ExtremeFLOW / neko

/ᐠ. 。.ᐟ\ᵐᵉᵒʷˎˊ˗
https://neko.cfd/
Other
159 stars 27 forks source link

unable to trace MPI calls using Neko v0.6.1 #1214

Open sumuzhe317 opened 3 months ago

sumuzhe317 commented 3 months ago

Hi, I'm using Neko v0.6.1, and I want to trace the MPI calls to find out the time spent and the frequency of MPI calls.

However, I have tried various tools, and neither of them works, including IPM, AMDuProf and Intel-oneAPI-itac. Before applying them to trace MPI calls of Neko, I write some demo codes to test the tools. AMDuProf and Intel-oneAPI-itac could works for demo codes. By the way, I test AMDuProf and Intel-oneAPI-itac for quantum-espresso and both of them works.

Could you give me some advise to find out the error? Thanks.

More information:

  1. I test AMDuProf on Neko using OpenMPI and MKL. The running command is "which mpirun -n 2 -host l011:2 -x PATH -x LD_LIBRARY_PATH -x LIBRARY_PATH AMDuProfCLI collect --trace mpi=full,openmpi -o ./ ./neko ./tgv.case". Through I adjust the number of processes and the time step in the input, neither of them works.
  2. I test Intel-oneAPI-itac using IntelMPI(icx, icpx, ifx) and MKL. When I execute Neko using "mpirun -trace -n 2 ./neko ./tgv.case", it seems that the problem is memory leak. When I run it using "mpirun -trace -n 1 ./neko ./tgv.case". It works, but didn't progress the trace information.
njansson commented 3 months ago

Neko uses 'mpi_f08', which seems to confuse certain profilers. I would suggest to try the tools on your smaller examples using the f08 mpi module as a first step.

sumuzhe317 commented 3 months ago

Neko uses 'mpi_f08', which seems to confuse certain profilers. I would suggest to try the tools on your smaller examples using the f08 mpi module as a first step.

Thanks for your response. Following your suggestions, I tried to compile different small examples and found out that use mpi_f08 may be the reason for my error. I write a small hello world code using mpi. By replacing use mpi with use mpi_f08, AMDuProf couldn't work.

My next question is that if I continue to use AMDuProf, could I simply replace use mpi_f08 with use mpi? I tried it but temporarily met some errors. Now I'm trying to fix it.

njansson commented 3 months ago

Neko uses 'mpi_f08', which seems to confuse certain profilers. I would suggest to try the tools on your smaller examples using the f08 mpi module as a first step.

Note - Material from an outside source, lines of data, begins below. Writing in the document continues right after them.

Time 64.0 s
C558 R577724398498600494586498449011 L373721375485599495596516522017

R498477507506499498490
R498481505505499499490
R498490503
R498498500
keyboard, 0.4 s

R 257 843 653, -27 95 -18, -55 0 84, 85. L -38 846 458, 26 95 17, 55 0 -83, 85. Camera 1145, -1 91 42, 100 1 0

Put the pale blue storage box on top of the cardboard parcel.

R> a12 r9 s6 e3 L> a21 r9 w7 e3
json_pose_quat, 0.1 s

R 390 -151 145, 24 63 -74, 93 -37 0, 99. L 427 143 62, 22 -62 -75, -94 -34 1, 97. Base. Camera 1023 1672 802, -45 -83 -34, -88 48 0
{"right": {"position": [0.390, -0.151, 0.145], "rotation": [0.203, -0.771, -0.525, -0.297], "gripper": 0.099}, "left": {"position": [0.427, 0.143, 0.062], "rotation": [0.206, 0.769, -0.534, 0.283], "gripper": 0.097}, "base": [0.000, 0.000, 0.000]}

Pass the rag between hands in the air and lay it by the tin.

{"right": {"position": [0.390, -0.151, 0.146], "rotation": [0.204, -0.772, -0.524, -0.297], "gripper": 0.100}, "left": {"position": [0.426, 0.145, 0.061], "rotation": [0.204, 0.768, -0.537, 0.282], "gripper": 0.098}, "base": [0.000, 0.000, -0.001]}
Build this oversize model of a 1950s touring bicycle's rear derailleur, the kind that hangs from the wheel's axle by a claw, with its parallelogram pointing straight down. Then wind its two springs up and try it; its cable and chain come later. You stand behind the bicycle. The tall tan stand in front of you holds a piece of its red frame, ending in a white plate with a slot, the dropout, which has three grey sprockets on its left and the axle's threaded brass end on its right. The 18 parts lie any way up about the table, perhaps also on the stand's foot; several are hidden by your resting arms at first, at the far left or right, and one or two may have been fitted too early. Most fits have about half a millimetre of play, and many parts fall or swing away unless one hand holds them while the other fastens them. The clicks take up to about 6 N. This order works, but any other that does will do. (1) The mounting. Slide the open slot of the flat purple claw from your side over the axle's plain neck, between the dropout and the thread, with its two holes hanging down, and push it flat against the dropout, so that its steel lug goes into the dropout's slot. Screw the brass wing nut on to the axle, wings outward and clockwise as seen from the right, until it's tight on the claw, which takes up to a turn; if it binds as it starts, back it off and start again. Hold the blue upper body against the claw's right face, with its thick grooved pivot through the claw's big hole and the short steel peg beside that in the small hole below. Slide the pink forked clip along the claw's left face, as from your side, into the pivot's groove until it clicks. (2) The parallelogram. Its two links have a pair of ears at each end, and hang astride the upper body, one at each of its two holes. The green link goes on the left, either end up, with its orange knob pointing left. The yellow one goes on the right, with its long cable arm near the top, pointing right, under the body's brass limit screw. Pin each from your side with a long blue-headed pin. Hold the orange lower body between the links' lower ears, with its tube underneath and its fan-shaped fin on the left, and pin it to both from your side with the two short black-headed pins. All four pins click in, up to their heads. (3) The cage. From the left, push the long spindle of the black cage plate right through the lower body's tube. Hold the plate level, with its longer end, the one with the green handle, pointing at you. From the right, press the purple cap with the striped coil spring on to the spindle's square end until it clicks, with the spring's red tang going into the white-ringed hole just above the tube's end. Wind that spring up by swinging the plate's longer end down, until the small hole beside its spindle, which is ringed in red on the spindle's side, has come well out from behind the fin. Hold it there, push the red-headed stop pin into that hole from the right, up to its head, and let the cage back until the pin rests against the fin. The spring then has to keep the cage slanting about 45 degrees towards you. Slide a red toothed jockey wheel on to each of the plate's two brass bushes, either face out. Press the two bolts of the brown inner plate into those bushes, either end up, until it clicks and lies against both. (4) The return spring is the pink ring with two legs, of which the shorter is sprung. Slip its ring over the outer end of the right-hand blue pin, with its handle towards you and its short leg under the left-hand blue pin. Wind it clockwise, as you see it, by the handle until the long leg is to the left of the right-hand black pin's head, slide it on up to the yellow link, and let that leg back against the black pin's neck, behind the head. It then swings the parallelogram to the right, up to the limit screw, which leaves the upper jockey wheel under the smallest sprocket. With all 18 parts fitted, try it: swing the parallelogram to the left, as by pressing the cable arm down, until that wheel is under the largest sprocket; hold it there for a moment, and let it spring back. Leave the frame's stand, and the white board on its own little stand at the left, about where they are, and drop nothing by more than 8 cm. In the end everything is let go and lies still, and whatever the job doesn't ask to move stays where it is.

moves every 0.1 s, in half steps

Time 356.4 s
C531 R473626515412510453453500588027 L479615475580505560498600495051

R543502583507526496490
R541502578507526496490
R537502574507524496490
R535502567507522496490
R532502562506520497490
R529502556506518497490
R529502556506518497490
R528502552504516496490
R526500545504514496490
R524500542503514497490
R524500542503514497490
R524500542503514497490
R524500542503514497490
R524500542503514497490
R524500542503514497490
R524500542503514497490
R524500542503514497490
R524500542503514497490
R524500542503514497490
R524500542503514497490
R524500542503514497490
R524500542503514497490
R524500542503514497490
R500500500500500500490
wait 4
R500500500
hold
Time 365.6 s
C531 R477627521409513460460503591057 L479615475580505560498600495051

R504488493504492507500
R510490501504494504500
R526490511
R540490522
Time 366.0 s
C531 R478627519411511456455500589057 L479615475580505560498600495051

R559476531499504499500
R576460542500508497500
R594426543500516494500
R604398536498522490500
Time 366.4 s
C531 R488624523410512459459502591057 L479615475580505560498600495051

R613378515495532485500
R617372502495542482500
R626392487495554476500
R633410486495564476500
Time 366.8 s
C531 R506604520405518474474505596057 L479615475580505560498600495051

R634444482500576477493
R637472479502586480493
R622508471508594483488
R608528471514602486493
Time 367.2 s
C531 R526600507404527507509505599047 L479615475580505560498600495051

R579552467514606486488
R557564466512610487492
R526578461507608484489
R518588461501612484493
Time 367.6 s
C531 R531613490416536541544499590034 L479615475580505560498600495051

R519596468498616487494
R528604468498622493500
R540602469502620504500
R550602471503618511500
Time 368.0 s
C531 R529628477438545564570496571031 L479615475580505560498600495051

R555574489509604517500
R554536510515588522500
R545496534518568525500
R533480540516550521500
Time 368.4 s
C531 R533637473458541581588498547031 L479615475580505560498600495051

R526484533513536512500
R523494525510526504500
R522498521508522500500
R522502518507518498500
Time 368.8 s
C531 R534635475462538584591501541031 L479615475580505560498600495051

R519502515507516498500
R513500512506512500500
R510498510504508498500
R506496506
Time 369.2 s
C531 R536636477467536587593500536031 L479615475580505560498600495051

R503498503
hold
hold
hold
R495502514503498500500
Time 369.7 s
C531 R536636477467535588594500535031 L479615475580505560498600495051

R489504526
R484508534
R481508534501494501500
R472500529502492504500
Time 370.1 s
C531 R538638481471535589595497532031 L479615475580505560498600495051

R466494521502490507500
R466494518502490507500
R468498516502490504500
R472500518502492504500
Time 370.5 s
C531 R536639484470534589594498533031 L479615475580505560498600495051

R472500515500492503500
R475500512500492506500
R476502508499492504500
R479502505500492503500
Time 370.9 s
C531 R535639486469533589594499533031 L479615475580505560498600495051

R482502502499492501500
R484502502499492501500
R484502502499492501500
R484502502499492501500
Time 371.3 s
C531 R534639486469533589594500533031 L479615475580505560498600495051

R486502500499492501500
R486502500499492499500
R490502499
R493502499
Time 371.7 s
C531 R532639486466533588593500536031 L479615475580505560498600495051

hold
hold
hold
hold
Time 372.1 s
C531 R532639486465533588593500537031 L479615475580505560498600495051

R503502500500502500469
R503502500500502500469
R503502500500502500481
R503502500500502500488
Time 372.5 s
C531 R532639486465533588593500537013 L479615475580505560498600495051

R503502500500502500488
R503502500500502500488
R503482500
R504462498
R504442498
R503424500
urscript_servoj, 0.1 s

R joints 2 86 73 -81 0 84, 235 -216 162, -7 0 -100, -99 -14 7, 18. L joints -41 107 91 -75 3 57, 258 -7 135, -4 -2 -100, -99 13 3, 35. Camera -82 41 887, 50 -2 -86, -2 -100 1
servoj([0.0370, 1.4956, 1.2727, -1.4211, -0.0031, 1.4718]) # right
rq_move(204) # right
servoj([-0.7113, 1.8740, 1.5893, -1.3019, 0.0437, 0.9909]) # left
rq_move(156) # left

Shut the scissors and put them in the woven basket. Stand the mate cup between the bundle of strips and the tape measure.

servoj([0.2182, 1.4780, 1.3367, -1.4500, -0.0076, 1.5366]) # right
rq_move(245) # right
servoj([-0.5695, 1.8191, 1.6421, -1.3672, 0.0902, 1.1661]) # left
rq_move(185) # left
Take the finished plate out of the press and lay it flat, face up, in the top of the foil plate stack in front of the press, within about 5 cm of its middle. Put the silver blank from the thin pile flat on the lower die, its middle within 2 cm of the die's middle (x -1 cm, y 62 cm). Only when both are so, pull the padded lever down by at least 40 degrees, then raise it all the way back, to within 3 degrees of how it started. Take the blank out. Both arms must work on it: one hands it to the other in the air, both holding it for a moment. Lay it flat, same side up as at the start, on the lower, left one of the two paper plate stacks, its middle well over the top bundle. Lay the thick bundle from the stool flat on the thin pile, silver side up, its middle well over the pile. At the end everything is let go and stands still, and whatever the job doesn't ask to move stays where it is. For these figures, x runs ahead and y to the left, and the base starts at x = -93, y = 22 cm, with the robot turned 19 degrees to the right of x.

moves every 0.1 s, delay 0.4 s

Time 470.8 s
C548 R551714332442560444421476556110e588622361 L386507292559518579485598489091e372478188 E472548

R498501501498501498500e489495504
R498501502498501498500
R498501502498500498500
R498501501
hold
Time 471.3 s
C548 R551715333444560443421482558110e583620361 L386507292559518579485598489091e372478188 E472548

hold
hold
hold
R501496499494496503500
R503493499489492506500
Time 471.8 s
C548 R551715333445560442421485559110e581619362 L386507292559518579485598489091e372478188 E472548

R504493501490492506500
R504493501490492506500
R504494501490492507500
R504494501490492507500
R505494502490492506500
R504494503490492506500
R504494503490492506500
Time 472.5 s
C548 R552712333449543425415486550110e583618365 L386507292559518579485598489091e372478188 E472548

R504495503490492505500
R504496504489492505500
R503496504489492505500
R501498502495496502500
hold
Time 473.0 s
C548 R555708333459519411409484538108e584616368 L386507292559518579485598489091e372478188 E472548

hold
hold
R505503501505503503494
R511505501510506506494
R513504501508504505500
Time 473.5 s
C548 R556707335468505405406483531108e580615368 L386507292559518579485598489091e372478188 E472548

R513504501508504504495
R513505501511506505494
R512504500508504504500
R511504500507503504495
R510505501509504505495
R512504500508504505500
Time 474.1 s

Thanks for your response. Following your suggestions, I tried to compile different small examples and found out that use mpi_f08 may be the reason for my error. I write a small hello world code using mpi. By replacing use mpi with use mpi_f08, AMDuProf couldn't work.

My next question is that if I continue to use AMDuProf, could I simply replace use mpi_f08 with use mpi? I tried it but temporarily met some errors. Now I'm trying to fix it.

In principle yes, but it would need quite some changes in I/O routines. For testing, we do have a branch (https://github.com/ExtremeFLOW/neko/tree/fix/legacy_usempi) with use mpi,it more or less follow develop, thus quite different from v0.6.1, but can probably be used as a reference.

sumuzhe317 commented 3 months ago

Neko uses 'mpi_f08', which seems to confuse certain profilers. I would suggest to try the tools on your smaller examples using the f08 mpi module as a first step.

Thanks for your response. Following your suggestions, I tried to compile different small examples and found out that use mpi_f08 may be the reason for my error. I write a small hello world code using mpi. By replacing use mpi with use mpi_f08, AMDuProf couldn't work. My next question is that if I continue to use AMDuProf, could I simply replace use mpi_f08 with use mpi? I tried it but temporarily met some errors. Now I'm trying to fix it.

In principle yes, but it would need quite some changes in I/O routines. For testing, we do have a branch (https://github.com/ExtremeFLOW/neko/tree/fix/legacy_usempi) with use mpi,it more or less follow develop, thus quite different from v0.6.1, but can probably be used as a reference.

Thanks! I will try to follow your suggestions.

sumuzhe317 commented 3 months ago

@njansson I have tried more tools, for example, tau (https://www.cs.uoregon.edu/research/tau/home.php).

It doesn't work. I have emailed to AMD call for technique support.